— Доброй ночи, — ответила Мэгги. Ее словесный автопортрет, как ни странно, взволновал и удивил ее самое. Она и не подозревала, какой зыбкой была ее связь с Давидом Гуренко. До этой минуты все вокруг происходило с ней как бы чуть-чуть не всерьез, с допуском в каких-то полпроцента. У Мэгги вроде как оставалась немножко мошенническая возможность обратно переменить пол и вернуться в Москву… но сейчас с блистательной ясностью она увидела, что таким образом получится не Гуренко, а изуродованная и засланная американская девушка. Она сможет морочить головы матери, корешам и подружкам Давида пару месяцев, затем ее собственные черты вылезут наружу, как арматура из гипса. Тут Мэгги задним числом ощутила в своих рассуждениях некую слабость, типа гнилой досочки в деревянном настиле.
Вот!
Второй раз за пять минут напоровшись на это соображение, Мэгги встала, положила на стол десять долларов (хотя бармен показал жестом, что в этом нет нужды) и поднялась к себе в номер.
Последнее, что она видела перед глубоким детским сном, — огромная белая-белая луна с темноватыми вмятинками и две графично-черные ветви на ее фоне, как бы кланявшиеся ей и аплодирующие бесшумно листами.
Внутри первого же сна, гулкого и серебристого, гостиничный номер Мэгги невероятно расширился и углубился, оставаясь, впрочем, гостиничным номером. В дикой высоте горели студийные юпитеры. И откуда-то со стороны окна к Мэгги приближалось что-то, категорически не бывшее человеком.
Это было понятие, печальное и мелодичное, — то ли прошлое, то ли будущее, то ли какое-то неведомое нам тут, в нашей сцепившейся реальности, время. Мэгги в оцепенении ждала, когда же фронт захлестнет и преобразит ее, но тут в ней возникла и возвысилась жалость к себе, но как бы отстраненно, как к третьему лицу; нежелание терять именно это человеческое существо, причем не из-за его невероятных достоинств, а просто по совокупности сложившихся черт, словно узор в калейдоскопе. Итак, сон не кончился, а прервался, и за ним обнаружился другой. Тут Мэгги бежала по гиблым местам, где на болоте против всех биологических законов произрастал какой-то сушняк.

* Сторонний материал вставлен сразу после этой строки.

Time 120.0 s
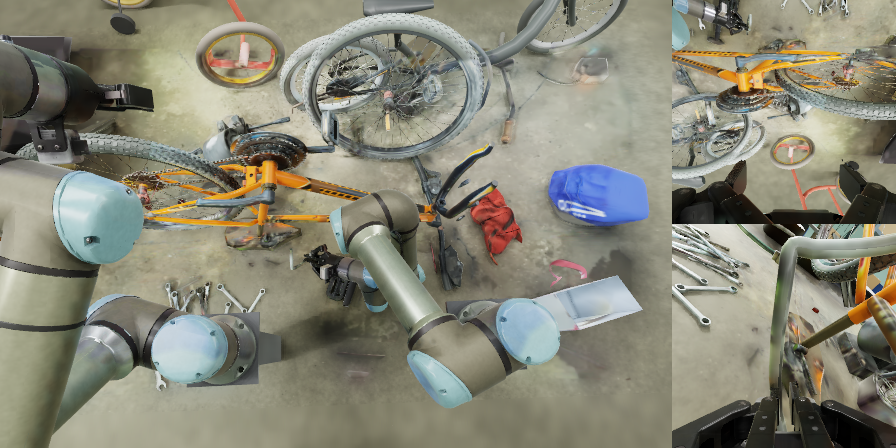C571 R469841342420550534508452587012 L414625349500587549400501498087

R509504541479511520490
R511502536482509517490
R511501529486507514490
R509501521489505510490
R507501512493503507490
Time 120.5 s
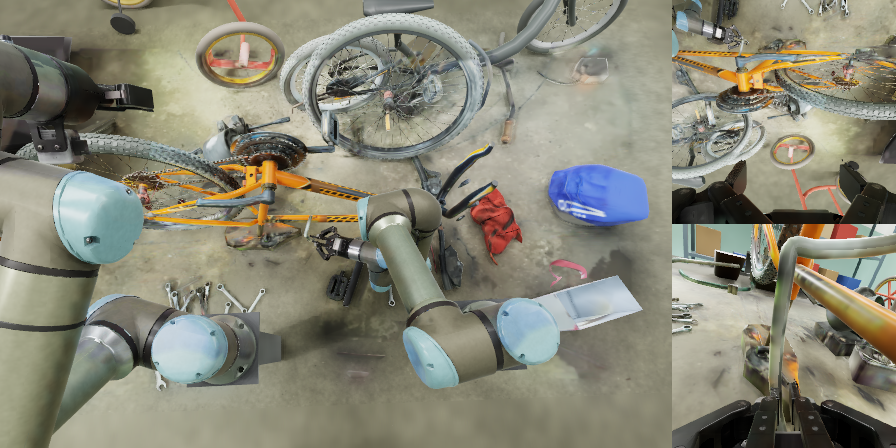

Сразу обозначилось: все равно, от кого или за кем бежит Мэгги, потому что темой и предметом этого сна был сам бег, бег как таковой, словно снятый ускоренной съемкой, бег, не требующий напряжения мышц и не вызывающий усталости, бег, похожий на полет с препятствиями. То, от чего приходилось Мэгги уворачиваться, возникало перед ней кадр за кадром: мертвая осина с растопыренными руками, безымянный надломленный ствол, продолговатое озерцо с отчетливой зеленой коркой на поверхности черной воды. Но неизменно находилось, куда поставить стопу и как повернуть тело. Получалось, что этот бег организован чьим-то сознанием, превосходящим сознание Мэгги.
Она уходила по галерее снов, тщетно пытаясь запомнить дорогу назад.
Глава 36. Мэгги захворала
Она проснулась от яркого снопа света — встала, споткнулась и упала, но не на кровать, а как-то косо, больно ударившись о металлическую планочку. Отдышавшись, как старуха, она встала вновь. Ее кости ныли, самим этим нытьем приковывая Мэгги к реальности. Мэгги нашла глазами часы — часы показывали семь. Тогда, прикрыв глаза лодочкой ладони, Мэгги выглянула в окно. Ее, оказывается, слепило не солнце, а лампа фонаря — знаете, такое случается с электрическими лампами, они перед смертью начинают светить со страшной силой. Мэгги оперлась на подоконник и отдышалась. «Господи, да что же это со мной?» — праздно подумала она.
Интересно, что элементарная мысль о болезни не пришла в ее головку, впрочем, этой же болезнью и помутненную. Мэгги забралась в постель и укуталась; ее трясло. Она подумала, что постарела сразу и вдруг, по прямому велению Господа, как и возникла. Что жаловаться не на что и некому. Что она провалила задание полковника Левинсона, и никому, никому больше не сможет помочь. Потом забылась без снов, словно забилась в боковую нору.
Когда она отворила веки в следующий раз — липкие, словно снабженные магнитиками, — перед ее носиком возвышалась тумбочка, уваленная лекарствами, а чья-то прохладная рука ощупывала ей лоб. И снова провал.
В следующий раз был мягкий вечер, на стуле перед кроватью сидела сутулая женщина. Мэгги, присмотревшись, узнала ее — это была мать Давида Гуренко.
—
Женщина, не отвечая, жадно осмотрела Мэгги.